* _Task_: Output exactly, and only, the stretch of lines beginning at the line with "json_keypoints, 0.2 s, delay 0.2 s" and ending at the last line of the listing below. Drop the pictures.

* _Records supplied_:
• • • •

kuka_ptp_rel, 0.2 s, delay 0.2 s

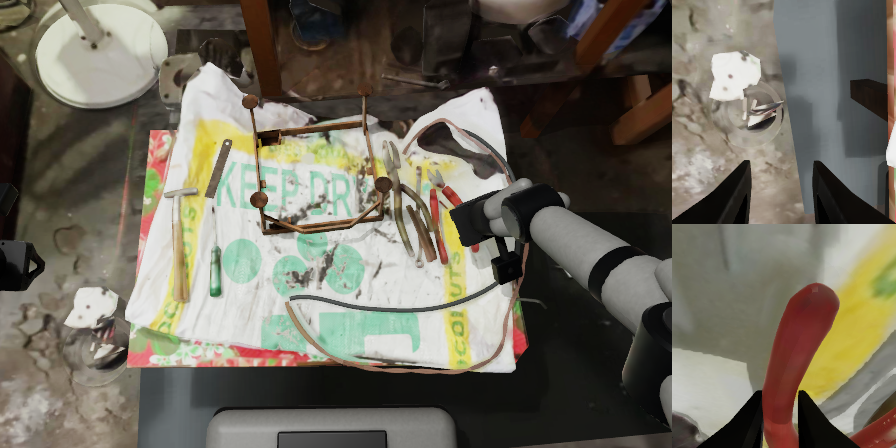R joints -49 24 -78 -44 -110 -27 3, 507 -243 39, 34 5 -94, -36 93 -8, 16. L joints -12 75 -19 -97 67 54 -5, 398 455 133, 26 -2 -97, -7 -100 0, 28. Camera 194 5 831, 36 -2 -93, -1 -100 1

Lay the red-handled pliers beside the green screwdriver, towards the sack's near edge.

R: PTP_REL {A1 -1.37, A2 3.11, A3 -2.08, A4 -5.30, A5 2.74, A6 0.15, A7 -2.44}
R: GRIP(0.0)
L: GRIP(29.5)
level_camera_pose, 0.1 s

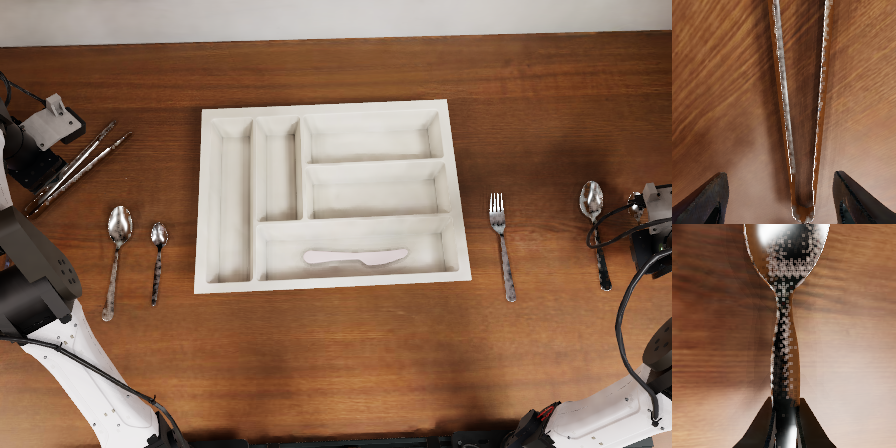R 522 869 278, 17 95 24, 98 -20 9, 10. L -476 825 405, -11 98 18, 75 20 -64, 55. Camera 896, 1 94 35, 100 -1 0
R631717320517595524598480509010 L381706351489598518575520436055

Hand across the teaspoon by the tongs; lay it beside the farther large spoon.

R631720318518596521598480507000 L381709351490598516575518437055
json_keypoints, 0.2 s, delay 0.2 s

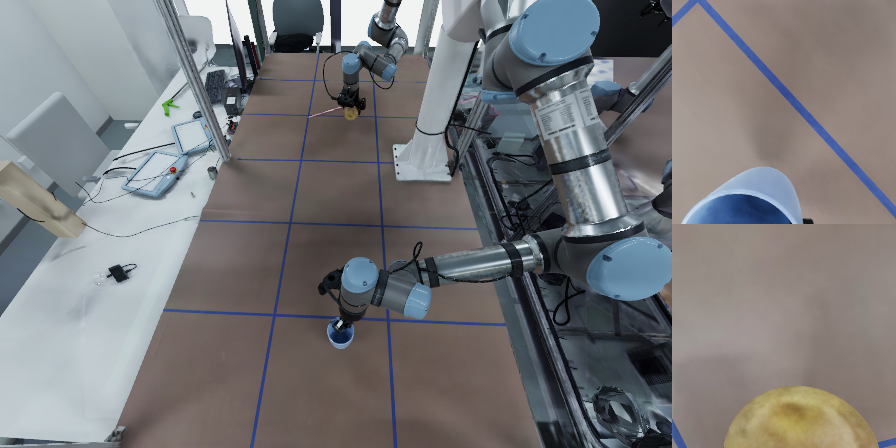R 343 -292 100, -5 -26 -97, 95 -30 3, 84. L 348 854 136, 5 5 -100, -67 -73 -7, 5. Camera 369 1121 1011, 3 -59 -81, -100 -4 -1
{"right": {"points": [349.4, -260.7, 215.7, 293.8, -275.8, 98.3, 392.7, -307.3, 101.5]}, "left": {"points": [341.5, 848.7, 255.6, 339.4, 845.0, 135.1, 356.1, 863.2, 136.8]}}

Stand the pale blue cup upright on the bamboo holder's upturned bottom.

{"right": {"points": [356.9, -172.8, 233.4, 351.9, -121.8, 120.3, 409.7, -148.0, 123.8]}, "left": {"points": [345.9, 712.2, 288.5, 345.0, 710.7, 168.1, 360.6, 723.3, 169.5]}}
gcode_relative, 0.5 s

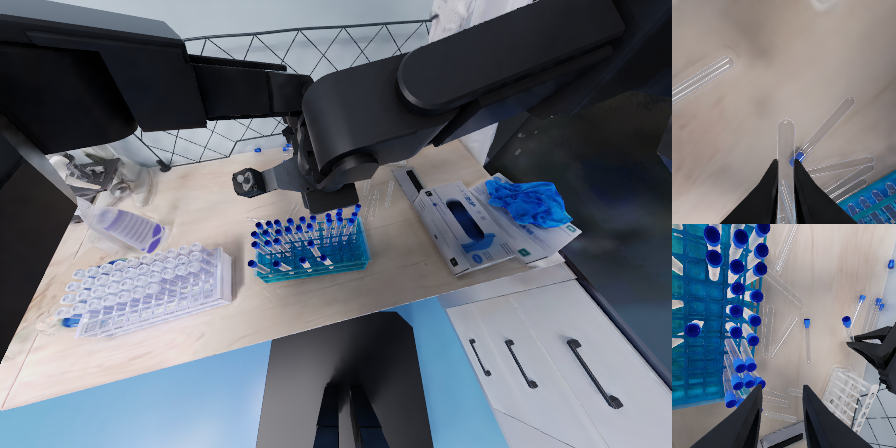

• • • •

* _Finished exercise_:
json_keypoints, 0.2 s, delay 0.2 s

R 343 -292 100, -5 -26 -97, 95 -30 3, 84. L 348 854 136, 5 5 -100, -67 -73 -7, 5. Camera 369 1121 1011, 3 -59 -81, -100 -4 -1
{"right": {"points": [349.4, -260.7, 215.7, 293.8, -275.8, 98.3, 392.7, -307.3, 101.5]}, "left": {"points": [341.5, 848.7, 255.6, 339.4, 845.0, 135.1, 356.1, 863.2, 136.8]}}

Stand the pale blue cup upright on the bamboo holder's upturned bottom.

{"right": {"points": [356.9, -172.8, 233.4, 351.9, -121.8, 120.3, 409.7, -148.0, 123.8]}, "left": {"points": [345.9, 712.2, 288.5, 345.0, 710.7, 168.1, 360.6, 723.3, 169.5]}}
gcode_relative, 0.5 s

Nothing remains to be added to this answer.